Sunday 18 August 2019

'I've probably been the worst player so far' - Judd Trump plays down title chances after storming comeback

Judd Trump celebrates beating Ding Junhui during day ten of the 2019 Betfred World Championship at The Crucible, Sheffield. Simon Cooper/PA Wire
Judd Trump celebrates beating Ding Junhui during day ten of the 2019 Betfred World Championship at The Crucible, Sheffield. Simon Cooper/PA Wire

Mark Staniforth

Judd Trump insisted he is still "leagues" away from winning an elusive first World Championship title despite reeling off six consecutive frames to sink Ding Junhui.

Trump, who made his solitary final appearance in 2011, turned a 7-9 deficit into a 13-9 victory over the Chinese player to set up a quarter-final against Scotland's Stephen Maguire.
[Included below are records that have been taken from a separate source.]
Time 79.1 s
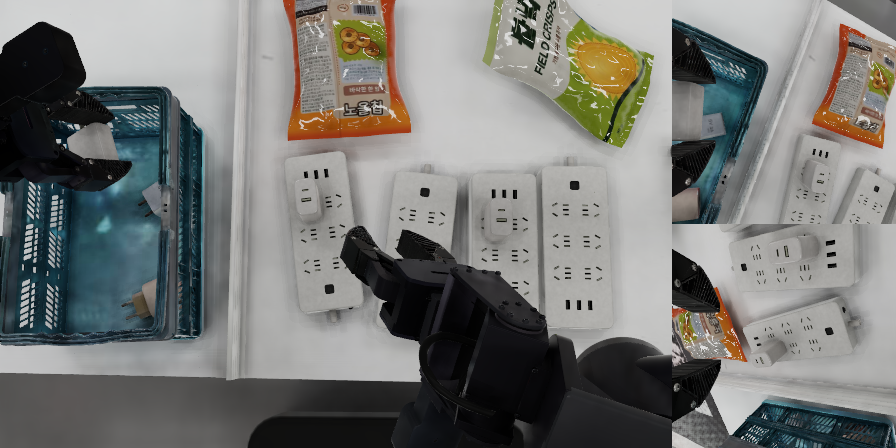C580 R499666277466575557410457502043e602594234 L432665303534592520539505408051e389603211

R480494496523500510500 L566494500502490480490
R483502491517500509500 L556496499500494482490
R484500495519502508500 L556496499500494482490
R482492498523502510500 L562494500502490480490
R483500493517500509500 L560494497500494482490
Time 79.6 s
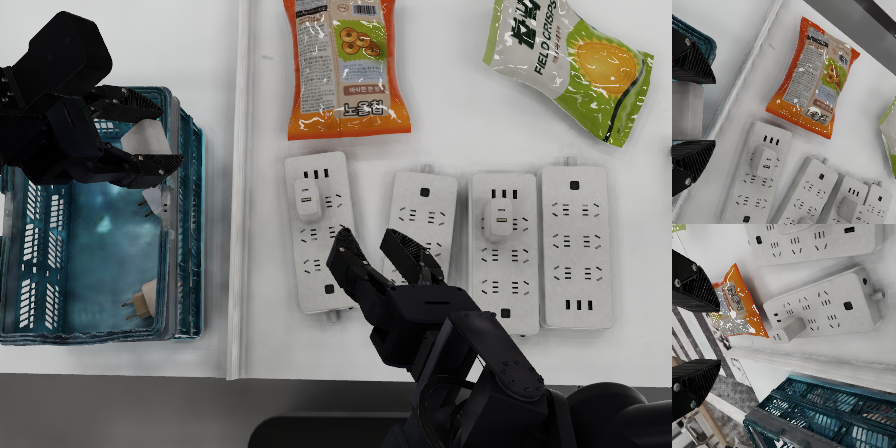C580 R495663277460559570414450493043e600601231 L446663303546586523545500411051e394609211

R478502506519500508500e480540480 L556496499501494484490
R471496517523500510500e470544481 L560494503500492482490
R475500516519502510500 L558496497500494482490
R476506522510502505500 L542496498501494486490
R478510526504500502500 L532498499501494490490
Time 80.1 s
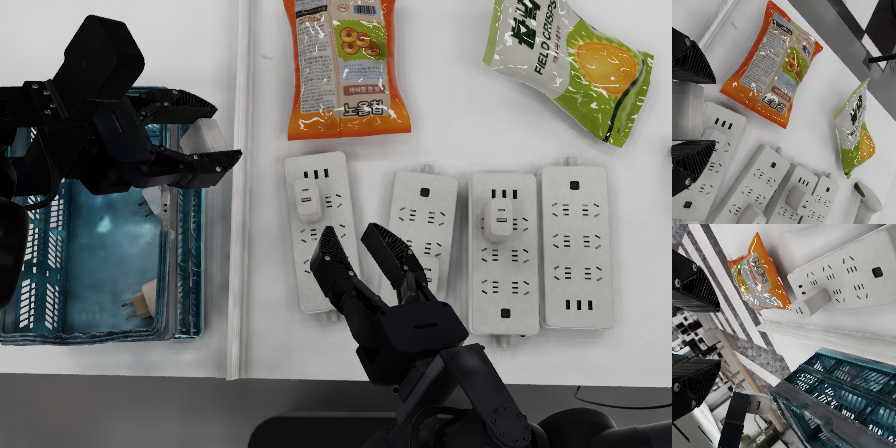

But the 29-year-old has been far from happy with his form in the tournament having squeezed through his first round match against Thepchaiya Un-Nooh, and believes others stand a far better chance of success.

Trump said: "I've probably been the worst player of the whole tournament so far so I knew I had to raise my game and I was prepared to go out there and fight.

"You have to look at Neil Robertson and Kyren Wilson - those two are leagues above the standard I've seen in the tournament so far, so I just have to keep competing and hope my chance will come."

Trump quickly erased any lingering frustration from an erratic opening session with a break of 93 in the first frame of the evening to reduce the deficit to one.

And with Ding, like Trump a former finalist who is still chasing the sport's major prize, struggling to get a look-in, Trump went on to make three more half centuries then a 103 to move within one of victory.

After completing the job, Trump, who is in the midst of one of the best seasons of his career with three titles including the Masters, relished his meeting with Maguire.

"He is a very fiery character who can intimidate you if you're not playing well," added Trump. "We've had a good few battles over the years. If I start like I have in my last two matches again, I'll be going home."

Earlier, Wilson rose to the occasion to reel off back-to-back centuries and seal a 13-11 victory over Barry Hawkins in a record-breaking second round meeting.

Breaks of 125 and 132 in the last two frames saw Wilson erase an overnight deficit of 9-7 as he took the total of tons in the match to nine - a new mark for a best-of-25 match in Sheffield.

Wilson's break in the penultimate frame saw him edge in front for the first time in a match in which he had trailed 6-1, after Hawkins scored four centuries of his own in the first session.

Wilson said: "Towards the end I reeled off the games very comfortably. I've worked really hard for this event and that's the time you rely on it and it comes out."

Ali Carter drew on his renowned fighting spirit to reel off six successive frames and turn a 9-7 overnight deficit into a 13-9 victory over fellow qualifier Zhou Yuelong.

The two-time finalist, who has twice beaten cancer and also suffers from Crohn's Disease, will next face another qualifier, Gary Wilson, in his sixth career appearance in the last eight.

Consecutive breaks of 72 helped Carter nudge in front and, with Zhou appearing to wilt under the pressure, the Essex player kept his focus in a scrappy session to get over the line.

Carter said: "I feel like I've swum the channel to get through that match. It's just the fight I've got in me, and if I didn't have it maybe I wouldn't be here today.

"I feel like maybe I deserve to be world champion. I've lost twice in the final to Ronnie (O'Sullivan). I'm not really bothered about the other tournaments any more - this is the only one that matters."